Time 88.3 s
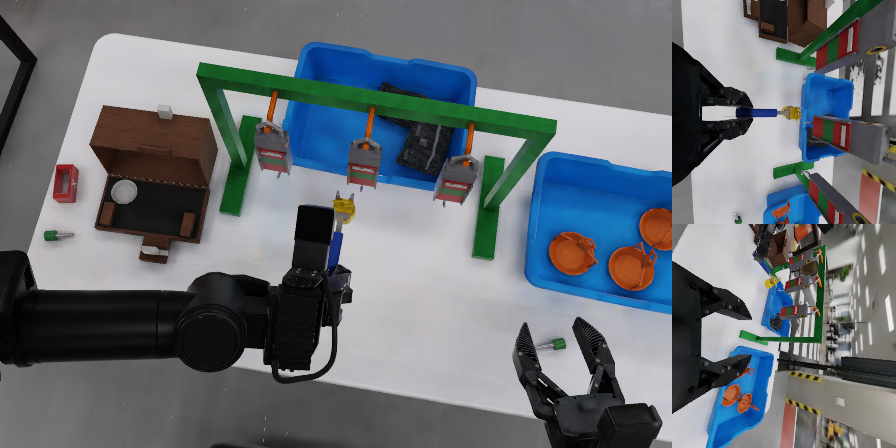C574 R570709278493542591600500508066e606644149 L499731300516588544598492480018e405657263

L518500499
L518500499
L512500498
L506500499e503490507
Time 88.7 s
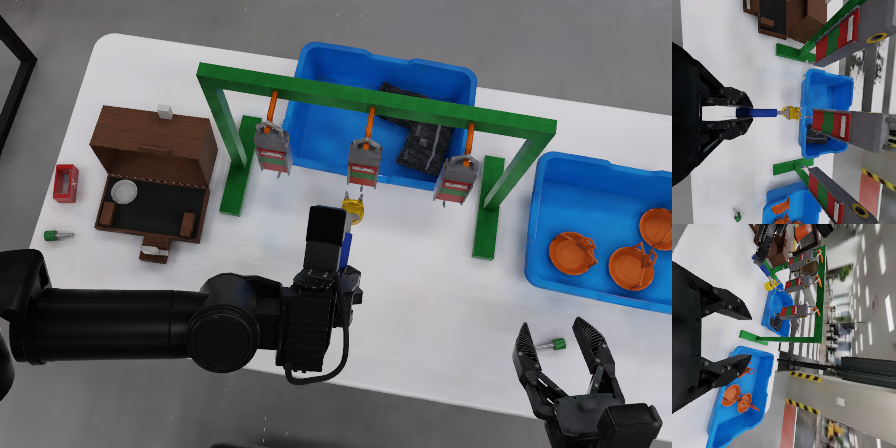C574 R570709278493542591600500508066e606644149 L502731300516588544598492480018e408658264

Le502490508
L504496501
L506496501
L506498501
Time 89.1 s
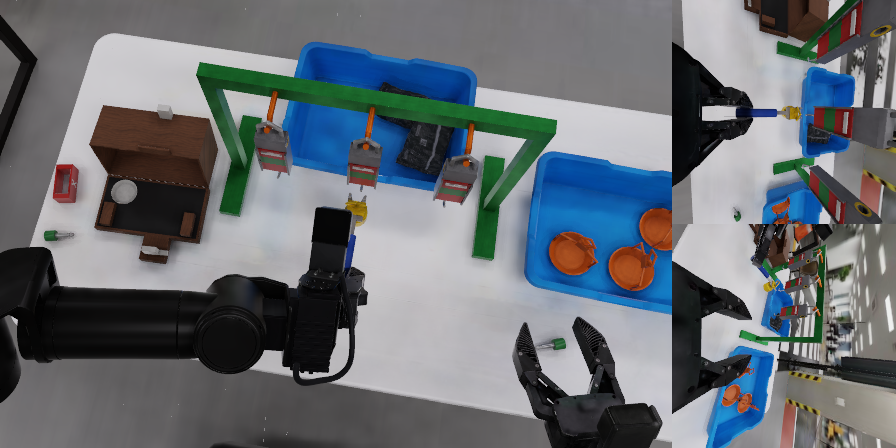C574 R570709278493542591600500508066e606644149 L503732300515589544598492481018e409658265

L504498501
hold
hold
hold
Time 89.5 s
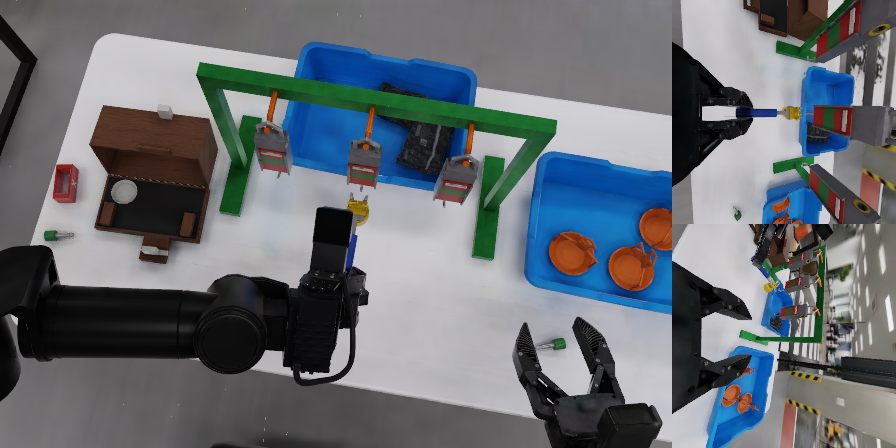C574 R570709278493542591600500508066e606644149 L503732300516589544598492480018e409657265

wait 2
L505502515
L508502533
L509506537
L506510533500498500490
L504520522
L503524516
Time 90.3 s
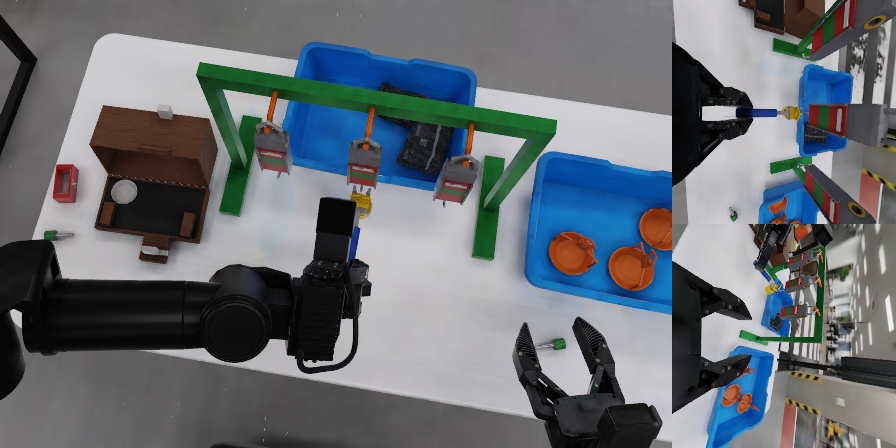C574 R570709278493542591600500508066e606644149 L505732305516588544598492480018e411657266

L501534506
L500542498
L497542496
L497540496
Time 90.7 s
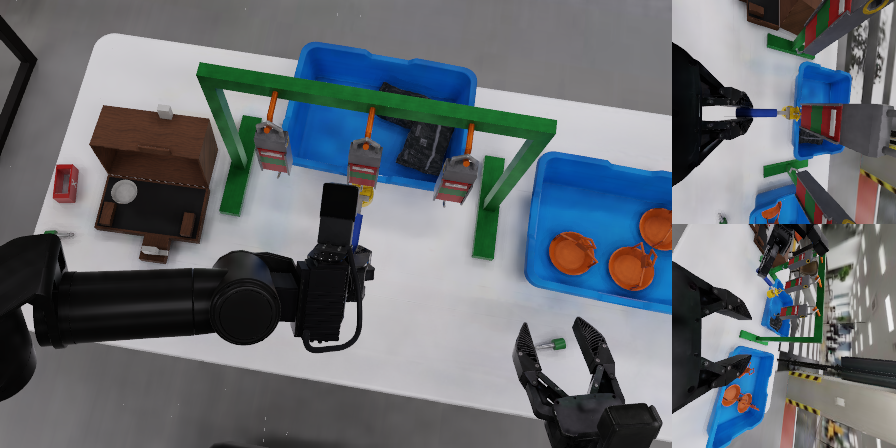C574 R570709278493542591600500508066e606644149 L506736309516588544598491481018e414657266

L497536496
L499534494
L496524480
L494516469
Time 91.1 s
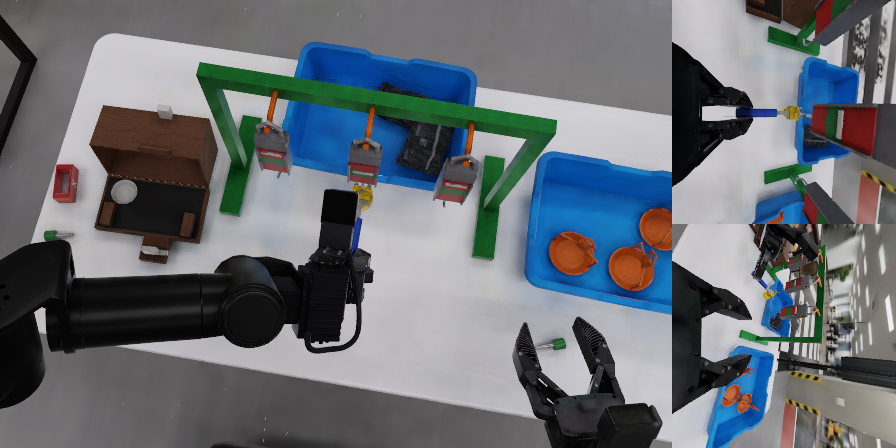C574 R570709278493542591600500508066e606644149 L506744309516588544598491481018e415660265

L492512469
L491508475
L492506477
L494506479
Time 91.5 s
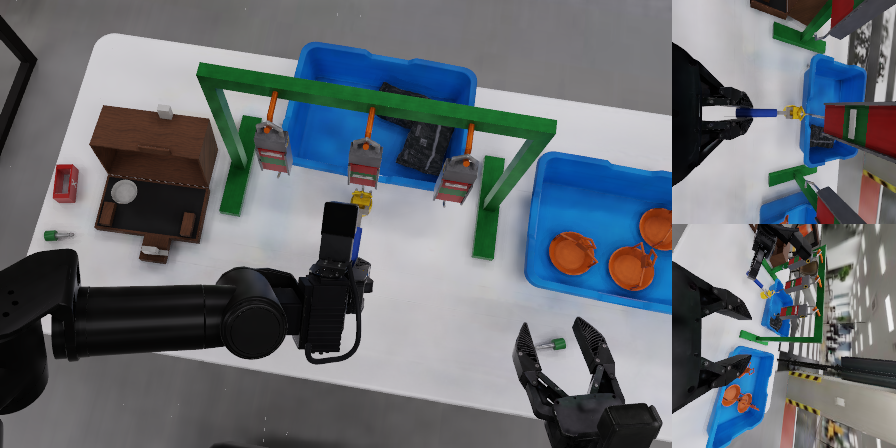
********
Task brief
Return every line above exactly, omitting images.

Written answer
Time 88.3 s
C574 R570709278493542591600500508066e606644149 L499731300516588544598492480018e405657263

L518500499
L518500499
L512500498
L506500499e503490507
Time 88.7 s
C574 R570709278493542591600500508066e606644149 L502731300516588544598492480018e408658264

Le502490508
L504496501
L506496501
L506498501
Time 89.1 s
C574 R570709278493542591600500508066e606644149 L503732300515589544598492481018e409658265

L504498501
hold
hold
hold
Time 89.5 s
C574 R570709278493542591600500508066e606644149 L503732300516589544598492480018e409657265

wait 2
L505502515
L508502533
L509506537
L506510533500498500490
L504520522
L503524516
Time 90.3 s
C574 R570709278493542591600500508066e606644149 L505732305516588544598492480018e411657266

L501534506
L500542498
L497542496
L497540496
Time 90.7 s
C574 R570709278493542591600500508066e606644149 L506736309516588544598491481018e414657266

L497536496
L499534494
L496524480
L494516469
Time 91.1 s
C574 R570709278493542591600500508066e606644149 L506744309516588544598491481018e415660265

L492512469
L491508475
L492506477
L494506479
Time 91.5 s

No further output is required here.